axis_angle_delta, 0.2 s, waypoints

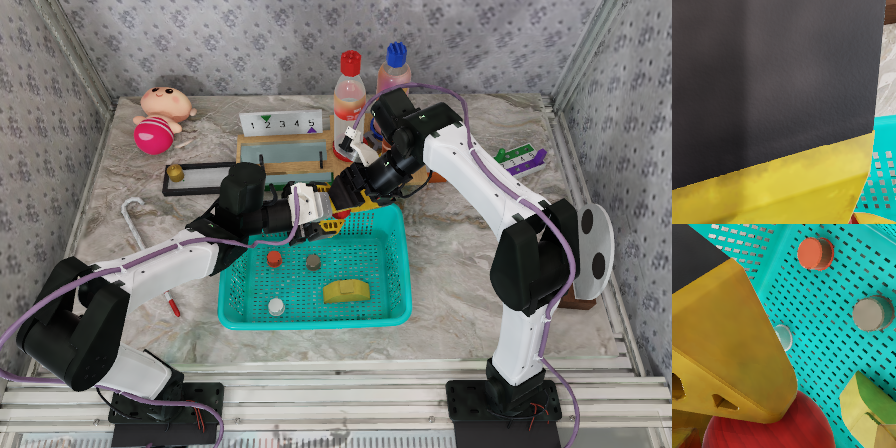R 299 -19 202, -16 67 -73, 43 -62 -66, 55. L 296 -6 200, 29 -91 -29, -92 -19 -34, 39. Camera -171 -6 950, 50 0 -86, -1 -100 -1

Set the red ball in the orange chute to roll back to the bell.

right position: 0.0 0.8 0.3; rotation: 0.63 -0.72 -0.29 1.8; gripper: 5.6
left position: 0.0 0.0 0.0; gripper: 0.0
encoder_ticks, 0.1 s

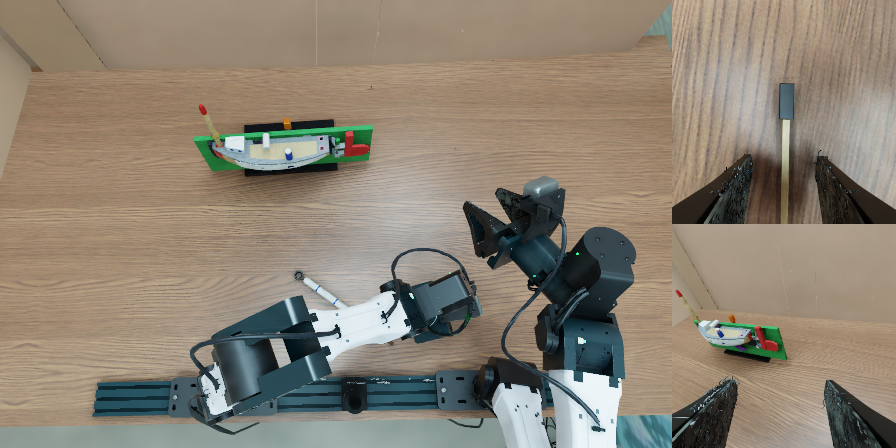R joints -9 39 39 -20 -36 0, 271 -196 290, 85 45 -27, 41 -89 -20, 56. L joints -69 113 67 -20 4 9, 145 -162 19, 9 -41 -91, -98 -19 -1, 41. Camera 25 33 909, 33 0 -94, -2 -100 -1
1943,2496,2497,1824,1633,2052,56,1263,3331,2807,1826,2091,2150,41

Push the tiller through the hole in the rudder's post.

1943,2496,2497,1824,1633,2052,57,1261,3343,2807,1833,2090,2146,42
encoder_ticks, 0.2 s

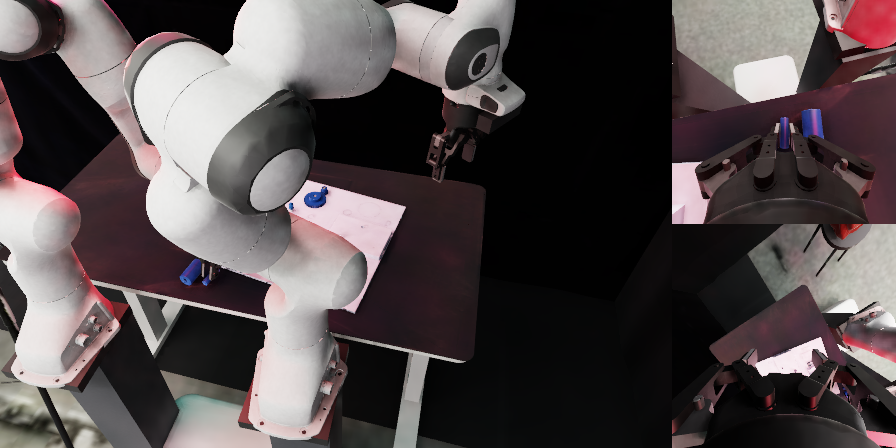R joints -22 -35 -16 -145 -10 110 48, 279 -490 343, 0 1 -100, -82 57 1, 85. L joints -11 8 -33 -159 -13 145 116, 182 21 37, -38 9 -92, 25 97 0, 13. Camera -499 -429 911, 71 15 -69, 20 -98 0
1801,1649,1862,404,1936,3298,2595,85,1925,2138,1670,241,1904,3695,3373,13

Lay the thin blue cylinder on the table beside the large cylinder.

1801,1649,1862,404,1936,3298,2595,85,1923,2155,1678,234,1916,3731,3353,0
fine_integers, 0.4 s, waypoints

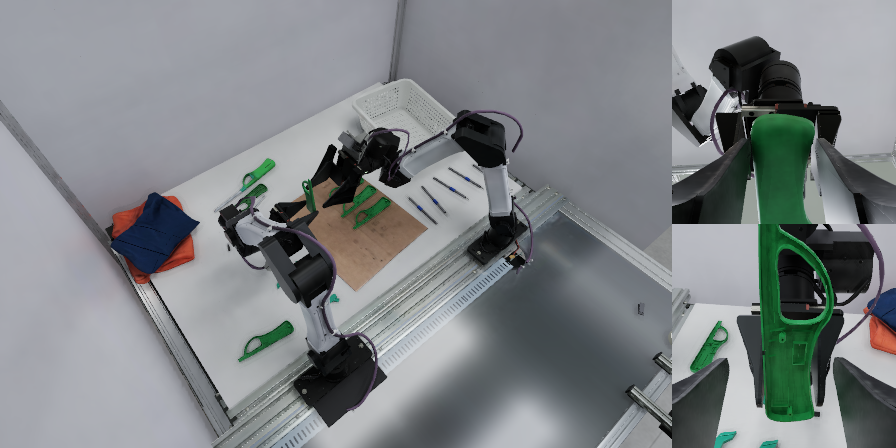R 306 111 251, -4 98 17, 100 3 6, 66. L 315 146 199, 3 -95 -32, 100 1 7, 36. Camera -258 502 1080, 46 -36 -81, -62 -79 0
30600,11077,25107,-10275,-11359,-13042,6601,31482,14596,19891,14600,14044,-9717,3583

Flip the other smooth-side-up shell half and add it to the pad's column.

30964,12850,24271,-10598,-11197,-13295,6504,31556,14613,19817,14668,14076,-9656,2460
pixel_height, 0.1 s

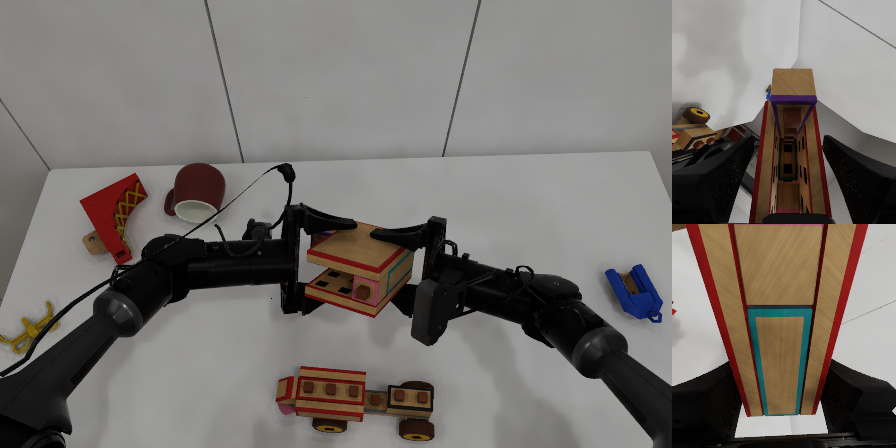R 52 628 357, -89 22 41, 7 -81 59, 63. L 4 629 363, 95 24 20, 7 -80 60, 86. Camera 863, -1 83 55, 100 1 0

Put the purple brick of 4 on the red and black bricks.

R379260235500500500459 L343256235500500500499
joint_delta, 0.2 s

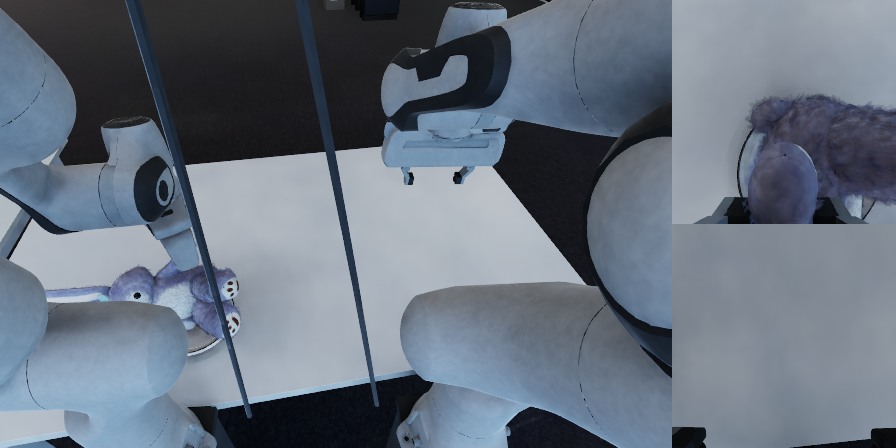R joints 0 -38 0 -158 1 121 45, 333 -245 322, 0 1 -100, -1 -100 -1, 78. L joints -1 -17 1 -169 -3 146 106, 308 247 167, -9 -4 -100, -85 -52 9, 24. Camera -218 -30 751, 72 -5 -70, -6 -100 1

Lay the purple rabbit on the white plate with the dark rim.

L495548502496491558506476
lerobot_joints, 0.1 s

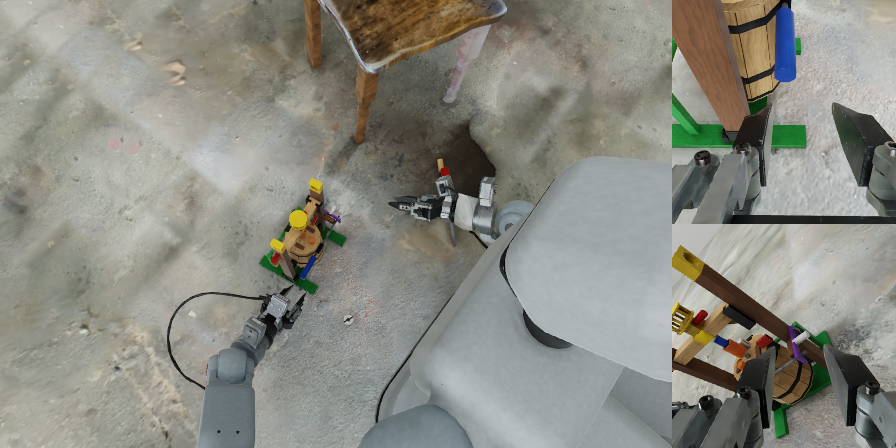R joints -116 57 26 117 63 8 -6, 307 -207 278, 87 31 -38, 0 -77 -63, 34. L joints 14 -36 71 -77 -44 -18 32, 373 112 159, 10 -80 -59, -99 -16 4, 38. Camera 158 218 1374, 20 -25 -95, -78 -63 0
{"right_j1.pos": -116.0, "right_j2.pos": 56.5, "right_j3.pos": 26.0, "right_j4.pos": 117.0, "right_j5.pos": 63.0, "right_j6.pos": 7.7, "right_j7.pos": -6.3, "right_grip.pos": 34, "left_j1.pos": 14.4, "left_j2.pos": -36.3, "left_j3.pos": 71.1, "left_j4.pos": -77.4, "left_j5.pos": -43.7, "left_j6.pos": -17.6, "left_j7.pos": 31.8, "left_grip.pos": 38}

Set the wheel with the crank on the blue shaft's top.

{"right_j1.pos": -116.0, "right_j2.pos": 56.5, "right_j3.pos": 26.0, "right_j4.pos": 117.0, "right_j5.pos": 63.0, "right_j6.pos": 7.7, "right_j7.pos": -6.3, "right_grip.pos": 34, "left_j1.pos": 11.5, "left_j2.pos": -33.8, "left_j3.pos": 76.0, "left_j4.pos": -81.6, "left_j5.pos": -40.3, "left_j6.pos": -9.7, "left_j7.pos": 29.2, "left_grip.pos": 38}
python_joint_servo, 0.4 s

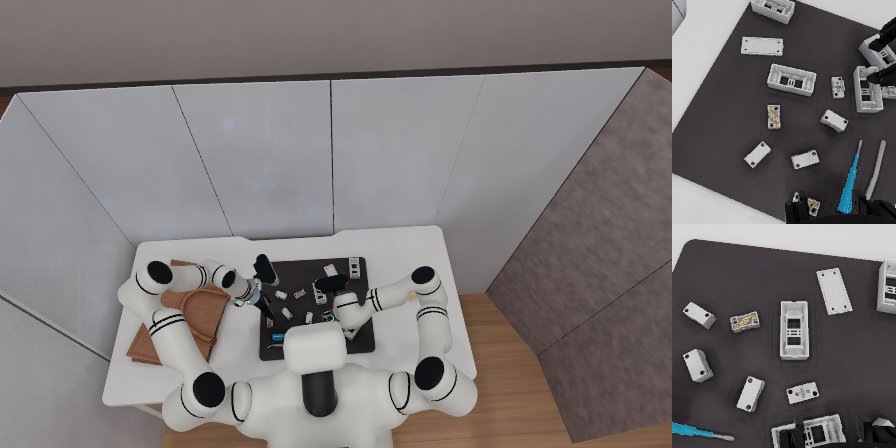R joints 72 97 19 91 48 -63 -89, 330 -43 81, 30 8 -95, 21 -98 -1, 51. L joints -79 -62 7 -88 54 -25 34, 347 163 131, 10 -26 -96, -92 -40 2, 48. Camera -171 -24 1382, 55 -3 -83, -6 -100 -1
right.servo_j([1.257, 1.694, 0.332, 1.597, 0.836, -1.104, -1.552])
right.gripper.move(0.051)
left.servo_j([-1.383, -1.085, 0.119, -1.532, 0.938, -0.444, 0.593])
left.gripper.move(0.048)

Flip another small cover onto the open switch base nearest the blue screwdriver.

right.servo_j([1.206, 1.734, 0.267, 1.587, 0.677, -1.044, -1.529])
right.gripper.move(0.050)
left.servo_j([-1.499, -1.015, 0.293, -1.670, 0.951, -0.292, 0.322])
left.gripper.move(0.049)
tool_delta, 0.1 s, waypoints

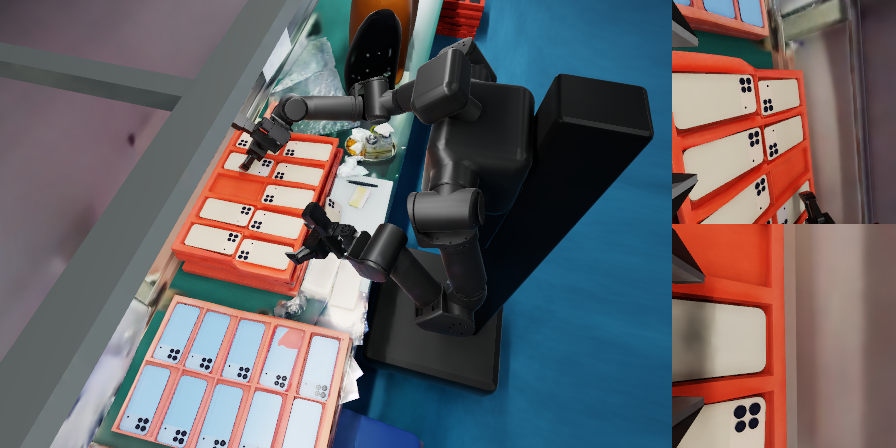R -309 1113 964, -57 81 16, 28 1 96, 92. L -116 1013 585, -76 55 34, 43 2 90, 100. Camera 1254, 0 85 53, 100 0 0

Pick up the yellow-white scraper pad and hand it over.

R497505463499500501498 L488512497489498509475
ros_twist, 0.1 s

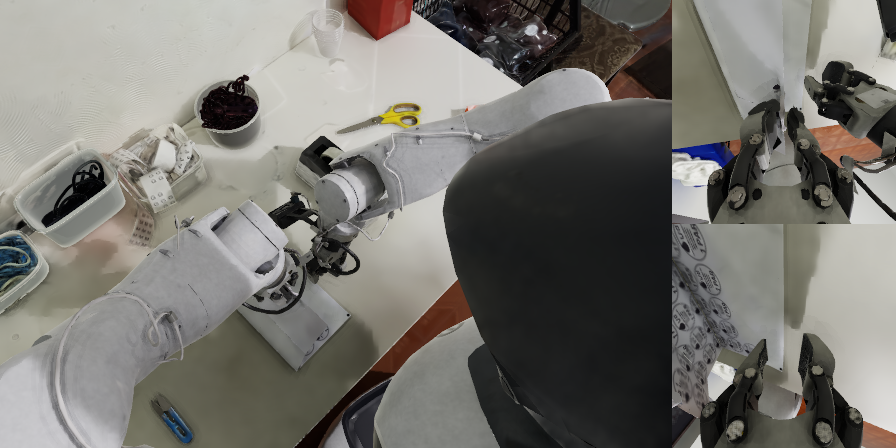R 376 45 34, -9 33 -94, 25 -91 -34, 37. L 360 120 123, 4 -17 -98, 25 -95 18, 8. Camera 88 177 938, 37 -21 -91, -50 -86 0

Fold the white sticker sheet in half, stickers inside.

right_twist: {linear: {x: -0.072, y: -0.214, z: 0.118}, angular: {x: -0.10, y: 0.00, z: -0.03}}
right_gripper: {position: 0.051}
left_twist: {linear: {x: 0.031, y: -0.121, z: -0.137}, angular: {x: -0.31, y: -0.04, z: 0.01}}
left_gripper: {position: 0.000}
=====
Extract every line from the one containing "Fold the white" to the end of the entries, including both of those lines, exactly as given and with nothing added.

Fold the white sticker sheet in half, stickers inside.

right_twist: {linear: {x: -0.072, y: -0.214, z: 0.118}, angular: {x: -0.10, y: 0.00, z: -0.03}}
right_gripper: {position: 0.051}
left_twist: {linear: {x: 0.031, y: -0.121, z: -0.137}, angular: {x: -0.31, y: -0.04, z: 0.01}}
left_gripper: {position: 0.000}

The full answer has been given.